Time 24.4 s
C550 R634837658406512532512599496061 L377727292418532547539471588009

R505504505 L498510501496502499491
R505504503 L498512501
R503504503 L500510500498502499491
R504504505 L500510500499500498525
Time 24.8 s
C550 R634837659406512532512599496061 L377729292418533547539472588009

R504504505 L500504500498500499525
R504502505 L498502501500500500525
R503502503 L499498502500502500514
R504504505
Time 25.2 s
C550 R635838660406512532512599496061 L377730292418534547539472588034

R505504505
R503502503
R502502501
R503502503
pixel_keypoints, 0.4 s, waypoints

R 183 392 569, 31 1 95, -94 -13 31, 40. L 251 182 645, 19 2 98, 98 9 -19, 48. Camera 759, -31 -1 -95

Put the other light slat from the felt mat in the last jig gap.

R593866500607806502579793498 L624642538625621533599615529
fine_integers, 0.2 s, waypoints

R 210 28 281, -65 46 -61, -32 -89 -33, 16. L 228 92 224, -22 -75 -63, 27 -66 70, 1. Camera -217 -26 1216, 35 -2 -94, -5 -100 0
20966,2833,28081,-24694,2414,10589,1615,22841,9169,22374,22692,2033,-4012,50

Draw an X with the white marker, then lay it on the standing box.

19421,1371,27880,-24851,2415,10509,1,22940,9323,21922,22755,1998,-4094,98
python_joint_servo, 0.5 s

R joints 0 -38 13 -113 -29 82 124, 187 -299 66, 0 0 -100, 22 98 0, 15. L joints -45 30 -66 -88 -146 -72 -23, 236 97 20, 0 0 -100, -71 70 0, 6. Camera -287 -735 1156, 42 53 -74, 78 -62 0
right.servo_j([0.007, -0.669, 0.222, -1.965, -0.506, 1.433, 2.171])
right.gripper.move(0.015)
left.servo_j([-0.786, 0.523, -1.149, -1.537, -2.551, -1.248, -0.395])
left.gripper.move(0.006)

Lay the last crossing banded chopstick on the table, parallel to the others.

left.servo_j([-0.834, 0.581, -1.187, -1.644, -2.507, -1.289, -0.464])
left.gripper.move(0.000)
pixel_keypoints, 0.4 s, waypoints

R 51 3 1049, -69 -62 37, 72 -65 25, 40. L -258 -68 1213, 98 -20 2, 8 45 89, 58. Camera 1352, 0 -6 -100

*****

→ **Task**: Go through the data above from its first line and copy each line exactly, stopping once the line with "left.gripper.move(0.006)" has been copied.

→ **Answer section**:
Time 24.4 s
C550 R634837658406512532512599496061 L377727292418532547539471588009

R505504505 L498510501496502499491
R505504503 L498512501
R503504503 L500510500498502499491
R504504505 L500510500499500498525
Time 24.8 s
C550 R634837659406512532512599496061 L377729292418533547539472588009

R504504505 L500504500498500499525
R504502505 L498502501500500500525
R503502503 L499498502500502500514
R504504505
Time 25.2 s
C550 R635838660406512532512599496061 L377730292418534547539472588034

R505504505
R503502503
R502502501
R503502503
pixel_keypoints, 0.4 s, waypoints

R 183 392 569, 31 1 95, -94 -13 31, 40. L 251 182 645, 19 2 98, 98 9 -19, 48. Camera 759, -31 -1 -95

Put the other light slat from the felt mat in the last jig gap.

R593866500607806502579793498 L624642538625621533599615529
fine_integers, 0.2 s, waypoints

R 210 28 281, -65 46 -61, -32 -89 -33, 16. L 228 92 224, -22 -75 -63, 27 -66 70, 1. Camera -217 -26 1216, 35 -2 -94, -5 -100 0
20966,2833,28081,-24694,2414,10589,1615,22841,9169,22374,22692,2033,-4012,50

Draw an X with the white marker, then lay it on the standing box.

19421,1371,27880,-24851,2415,10509,1,22940,9323,21922,22755,1998,-4094,98
python_joint_servo, 0.5 s

R joints 0 -38 13 -113 -29 82 124, 187 -299 66, 0 0 -100, 22 98 0, 15. L joints -45 30 -66 -88 -146 -72 -23, 236 97 20, 0 0 -100, -71 70 0, 6. Camera -287 -735 1156, 42 53 -74, 78 -62 0
right.servo_j([0.007, -0.669, 0.222, -1.965, -0.506, 1.433, 2.171])
right.gripper.move(0.015)
left.servo_j([-0.786, 0.523, -1.149, -1.537, -2.551, -1.248, -0.395])
left.gripper.move(0.006)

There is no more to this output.